あくまで事業の状態や未来を見据えた上で、プロダクトの開発に取り組んで欲しい。その意識を持つことで、一人ひとりが常に事業目線でサービスやプロダクト開発をする習慣は、自然に身についてくるものだと思います。

能動的に動き、自分の価値を発揮できる環境

──データを扱う醍醐味についてお聞かせください。

平山:
「RoomClip」に集まった大量の部屋のデータを分析していると、少なくとも本来定量化されていないものを、数字でなんらかの表現をしないといけない機会がたくさんあります。

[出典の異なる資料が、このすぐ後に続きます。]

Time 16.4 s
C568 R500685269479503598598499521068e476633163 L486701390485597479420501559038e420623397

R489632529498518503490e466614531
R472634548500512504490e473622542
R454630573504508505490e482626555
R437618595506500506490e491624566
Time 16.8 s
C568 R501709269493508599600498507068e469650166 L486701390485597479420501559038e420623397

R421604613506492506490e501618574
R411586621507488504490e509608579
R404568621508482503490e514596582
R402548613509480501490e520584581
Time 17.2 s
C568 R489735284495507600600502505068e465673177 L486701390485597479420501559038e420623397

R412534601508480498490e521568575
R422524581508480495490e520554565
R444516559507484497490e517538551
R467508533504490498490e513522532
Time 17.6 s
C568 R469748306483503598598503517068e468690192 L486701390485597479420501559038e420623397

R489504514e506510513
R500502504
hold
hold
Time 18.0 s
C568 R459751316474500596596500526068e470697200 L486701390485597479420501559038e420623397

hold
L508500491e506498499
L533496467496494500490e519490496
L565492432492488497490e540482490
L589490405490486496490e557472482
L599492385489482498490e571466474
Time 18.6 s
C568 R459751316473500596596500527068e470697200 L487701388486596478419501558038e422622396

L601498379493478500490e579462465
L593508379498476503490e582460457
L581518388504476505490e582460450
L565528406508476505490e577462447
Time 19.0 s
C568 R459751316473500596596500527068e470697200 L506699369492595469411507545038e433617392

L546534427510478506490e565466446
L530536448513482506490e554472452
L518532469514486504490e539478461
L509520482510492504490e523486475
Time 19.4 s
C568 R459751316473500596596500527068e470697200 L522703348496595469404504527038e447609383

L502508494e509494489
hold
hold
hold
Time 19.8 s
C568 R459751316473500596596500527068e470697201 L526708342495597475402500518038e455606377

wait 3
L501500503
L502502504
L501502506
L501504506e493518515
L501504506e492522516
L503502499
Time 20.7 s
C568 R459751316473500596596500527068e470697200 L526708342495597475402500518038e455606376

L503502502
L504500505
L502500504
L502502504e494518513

人の好みなんて決してわからないし、決めつけてはいけない。あくまで推論であることを自覚していけないと思っています。
忘れてはいけないことは、高い技術やデータだけでは、お客様に優れた体験を提供することはできないということです。ただ「データで結果がわかりました」ではなく、あくまでその「データをどう使うか」が重要なのです。データは目的ではなく、手段です。

そのためには、エンジニアといえど、人間、つまりユーザーを徹底的に理解しないといけない。ユーザーを起点に技術やデータを検証する必要があるのです。

技術以外にも、社会学や哲学など色々な視点から物事の裏側を考える必要性を養う必要があるでしょう。多種多様な専門性や珍しい経験を持った人とフラットに情報交換・共有して、誰とでも建設的な議論ができる能力も大切になります。

──最後に、どのようなエンジニアを募集しているか教えてください。

平山:
まずは私たちの開発しているプロダクトに期待や共感していただける方は、とても歓迎したいです。

決してインテリアが好きである必要はありません。あくまで社会インパクトを起こすために、ビジネスとして「RoomClip」を捉えていただけると嬉しいですね。

先ほどお伝えしたとおり、能動的に動けば自分の価値をいくらでも発揮できる場所です。本人が希望さえすれば、多くの裁量を持つことも可能です。

もし、自分の実力がいまの会社の組織に反映されていないと感じている方は、ぜひ腕試しに私たちのところにきていただけると嬉しいです。成長フェーズのプロダクト開発に携わる経験は、きっとあなたのキャリアの力になるはずです。一緒に働ける日を楽しみにしています。